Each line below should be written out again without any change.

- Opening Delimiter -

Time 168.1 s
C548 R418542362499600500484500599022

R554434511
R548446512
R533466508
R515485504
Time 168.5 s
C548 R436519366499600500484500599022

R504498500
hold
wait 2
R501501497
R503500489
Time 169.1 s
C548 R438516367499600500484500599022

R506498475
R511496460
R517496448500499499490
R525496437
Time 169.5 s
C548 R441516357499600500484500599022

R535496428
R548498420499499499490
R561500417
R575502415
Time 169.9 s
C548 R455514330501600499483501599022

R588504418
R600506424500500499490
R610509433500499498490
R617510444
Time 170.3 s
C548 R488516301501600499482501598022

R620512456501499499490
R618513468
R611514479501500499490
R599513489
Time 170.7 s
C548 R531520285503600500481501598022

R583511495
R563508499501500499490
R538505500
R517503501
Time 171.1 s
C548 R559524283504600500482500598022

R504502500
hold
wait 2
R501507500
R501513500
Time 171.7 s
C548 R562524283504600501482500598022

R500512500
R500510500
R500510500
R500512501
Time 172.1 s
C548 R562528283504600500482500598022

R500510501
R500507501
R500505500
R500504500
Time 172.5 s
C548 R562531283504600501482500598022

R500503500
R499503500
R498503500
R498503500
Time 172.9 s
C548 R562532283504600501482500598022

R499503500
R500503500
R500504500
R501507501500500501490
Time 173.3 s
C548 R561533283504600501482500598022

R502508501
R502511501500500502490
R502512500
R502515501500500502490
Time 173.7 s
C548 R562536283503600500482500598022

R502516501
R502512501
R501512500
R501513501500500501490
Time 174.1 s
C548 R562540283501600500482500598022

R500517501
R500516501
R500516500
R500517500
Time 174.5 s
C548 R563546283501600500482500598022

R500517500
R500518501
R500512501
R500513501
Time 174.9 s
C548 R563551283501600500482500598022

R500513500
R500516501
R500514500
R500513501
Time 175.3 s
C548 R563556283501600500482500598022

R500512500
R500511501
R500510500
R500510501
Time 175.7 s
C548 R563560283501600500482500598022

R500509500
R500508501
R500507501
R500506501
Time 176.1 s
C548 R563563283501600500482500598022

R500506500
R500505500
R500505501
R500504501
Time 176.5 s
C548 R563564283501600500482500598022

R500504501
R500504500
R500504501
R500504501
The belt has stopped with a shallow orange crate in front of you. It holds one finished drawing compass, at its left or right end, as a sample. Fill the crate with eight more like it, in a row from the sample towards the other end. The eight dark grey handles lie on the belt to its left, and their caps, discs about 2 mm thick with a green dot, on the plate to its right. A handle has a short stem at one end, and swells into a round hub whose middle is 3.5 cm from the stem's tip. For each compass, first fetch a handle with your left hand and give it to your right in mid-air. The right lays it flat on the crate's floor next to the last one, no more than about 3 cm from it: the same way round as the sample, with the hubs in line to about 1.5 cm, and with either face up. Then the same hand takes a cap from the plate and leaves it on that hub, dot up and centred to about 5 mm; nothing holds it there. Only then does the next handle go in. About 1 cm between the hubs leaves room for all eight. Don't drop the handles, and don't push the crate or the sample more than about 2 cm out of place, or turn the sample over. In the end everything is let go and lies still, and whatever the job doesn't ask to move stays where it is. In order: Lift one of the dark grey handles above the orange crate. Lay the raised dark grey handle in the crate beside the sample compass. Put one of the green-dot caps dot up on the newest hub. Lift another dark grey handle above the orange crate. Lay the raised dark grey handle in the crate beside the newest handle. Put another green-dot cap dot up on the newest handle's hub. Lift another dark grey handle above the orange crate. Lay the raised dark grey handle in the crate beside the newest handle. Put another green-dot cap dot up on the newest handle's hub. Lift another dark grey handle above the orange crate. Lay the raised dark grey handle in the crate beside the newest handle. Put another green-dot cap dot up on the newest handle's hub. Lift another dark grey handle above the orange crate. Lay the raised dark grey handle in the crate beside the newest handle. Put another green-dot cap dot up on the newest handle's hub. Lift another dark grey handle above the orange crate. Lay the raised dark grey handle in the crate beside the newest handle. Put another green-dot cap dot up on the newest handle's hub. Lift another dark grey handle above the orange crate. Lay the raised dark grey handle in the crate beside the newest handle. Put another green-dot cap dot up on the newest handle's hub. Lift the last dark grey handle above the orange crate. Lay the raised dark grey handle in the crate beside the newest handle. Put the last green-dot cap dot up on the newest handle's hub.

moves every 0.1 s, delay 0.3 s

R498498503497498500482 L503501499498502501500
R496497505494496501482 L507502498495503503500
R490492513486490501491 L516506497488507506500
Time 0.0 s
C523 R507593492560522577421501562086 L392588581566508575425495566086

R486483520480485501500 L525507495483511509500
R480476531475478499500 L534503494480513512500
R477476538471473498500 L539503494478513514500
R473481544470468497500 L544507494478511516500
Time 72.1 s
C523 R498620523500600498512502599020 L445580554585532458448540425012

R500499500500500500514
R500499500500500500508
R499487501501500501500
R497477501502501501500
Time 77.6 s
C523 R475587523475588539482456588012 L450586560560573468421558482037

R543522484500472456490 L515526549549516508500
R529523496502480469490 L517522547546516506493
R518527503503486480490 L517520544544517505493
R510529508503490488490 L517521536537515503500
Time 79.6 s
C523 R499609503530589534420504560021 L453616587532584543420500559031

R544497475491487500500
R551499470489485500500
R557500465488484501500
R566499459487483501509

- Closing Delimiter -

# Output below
Time 168.1 s
C548 R418542362499600500484500599022

R554434511
R548446512
R533466508
R515485504
Time 168.5 s
C548 R436519366499600500484500599022

R504498500
hold
wait 2
R501501497
R503500489
Time 169.1 s
C548 R438516367499600500484500599022

R506498475
R511496460
R517496448500499499490
R525496437
Time 169.5 s
C548 R441516357499600500484500599022

R535496428
R548498420499499499490
R561500417
R575502415
Time 169.9 s
C548 R455514330501600499483501599022

R588504418
R600506424500500499490
R610509433500499498490
R617510444
Time 170.3 s
C548 R488516301501600499482501598022

R620512456501499499490
R618513468
R611514479501500499490
R599513489
Time 170.7 s
C548 R531520285503600500481501598022

R583511495
R563508499501500499490
R538505500
R517503501
Time 171.1 s
C548 R559524283504600500482500598022

R504502500
hold
wait 2
R501507500
R501513500
Time 171.7 s
C548 R562524283504600501482500598022

R500512500
R500510500
R500510500
R500512501
Time 172.1 s
C548 R562528283504600500482500598022

R500510501
R500507501
R500505500
R500504500
Time 172.5 s
C548 R562531283504600501482500598022

R500503500
R499503500
R498503500
R498503500
Time 172.9 s
C548 R562532283504600501482500598022

R499503500
R500503500
R500504500
R501507501500500501490
Time 173.3 s
C548 R561533283504600501482500598022

R502508501
R502511501500500502490
R502512500
R502515501500500502490
Time 173.7 s
C548 R562536283503600500482500598022

R502516501
R502512501
R501512500
R501513501500500501490
Time 174.1 s
C548 R562540283501600500482500598022

R500517501
R500516501
R500516500
R500517500
Time 174.5 s
C548 R563546283501600500482500598022

R500517500
R500518501
R500512501
R500513501
Time 174.9 s
C548 R563551283501600500482500598022

R500513500
R500516501
R500514500
R500513501
Time 175.3 s
C548 R563556283501600500482500598022

R500512500
R500511501
R500510500
R500510501
Time 175.7 s
C548 R563560283501600500482500598022

R500509500
R500508501
R500507501
R500506501
Time 176.1 s
C548 R563563283501600500482500598022

R500506500
R500505500
R500505501
R500504501
Time 176.5 s
C548 R563564283501600500482500598022

R500504501
R500504500
R500504501
R500504501
The belt has stopped with a shallow orange crate in front of you. It holds one finished drawing compass, at its left or right end, as a sample. Fill the crate with eight more like it, in a row from the sample towards the other end. The eight dark grey handles lie on the belt to its left, and their caps, discs about 2 mm thick with a green dot, on the plate to its right. A handle has a short stem at one end, and swells into a round hub whose middle is 3.5 cm from the stem's tip. For each compass, first fetch a handle with your left hand and give it to your right in mid-air. The right lays it flat on the crate's floor next to the last one, no more than about 3 cm from it: the same way round as the sample, with the hubs in line to about 1.5 cm, and with either face up. Then the same hand takes a cap from the plate and leaves it on that hub, dot up and centred to about 5 mm; nothing holds it there. Only then does the next handle go in. About 1 cm between the hubs leaves room for all eight. Don't drop the handles, and don't push the crate or the sample more than about 2 cm out of place, or turn the sample over. In the end everything is let go and lies still, and whatever the job doesn't ask to move stays where it is. In order: Lift one of the dark grey handles above the orange crate. Lay the raised dark grey handle in the crate beside the sample compass. Put one of the green-dot caps dot up on the newest hub. Lift another dark grey handle above the orange crate. Lay the raised dark grey handle in the crate beside the newest handle. Put another green-dot cap dot up on the newest handle's hub. Lift another dark grey handle above the orange crate. Lay the raised dark grey handle in the crate beside the newest handle. Put another green-dot cap dot up on the newest handle's hub. Lift another dark grey handle above the orange crate. Lay the raised dark grey handle in the crate beside the newest handle. Put another green-dot cap dot up on the newest handle's hub. Lift another dark grey handle above the orange crate. Lay the raised dark grey handle in the crate beside the newest handle. Put another green-dot cap dot up on the newest handle's hub. Lift another dark grey handle above the orange crate. Lay the raised dark grey handle in the crate beside the newest handle. Put another green-dot cap dot up on the newest handle's hub. Lift another dark grey handle above the orange crate. Lay the raised dark grey handle in the crate beside the newest handle. Put another green-dot cap dot up on the newest handle's hub. Lift the last dark grey handle above the orange crate. Lay the raised dark grey handle in the crate beside the newest handle. Put the last green-dot cap dot up on the newest handle's hub.

moves every 0.1 s, delay 0.3 s

R498498503497498500482 L503501499498502501500
R496497505494496501482 L507502498495503503500
R490492513486490501491 L516506497488507506500
Time 0.0 s
C523 R507593492560522577421501562086 L392588581566508575425495566086

R486483520480485501500 L525507495483511509500
R480476531475478499500 L534503494480513512500
R477476538471473498500 L539503494478513514500
R473481544470468497500 L544507494478511516500
Time 72.1 s
C523 R498620523500600498512502599020 L445580554585532458448540425012

R500499500500500500514
R500499500500500500508
R499487501501500501500
R497477501502501501500
Time 77.6 s
C523 R475587523475588539482456588012 L450586560560573468421558482037

R543522484500472456490 L515526549549516508500
R529523496502480469490 L517522547546516506493
R518527503503486480490 L517520544544517505493
R510529508503490488490 L517521536537515503500
Time 79.6 s
C523 R499609503530589534420504560021 L453616587532584543420500559031

R544497475491487500500
R551499470489485500500
R557500465488484501500
R566499459487483501509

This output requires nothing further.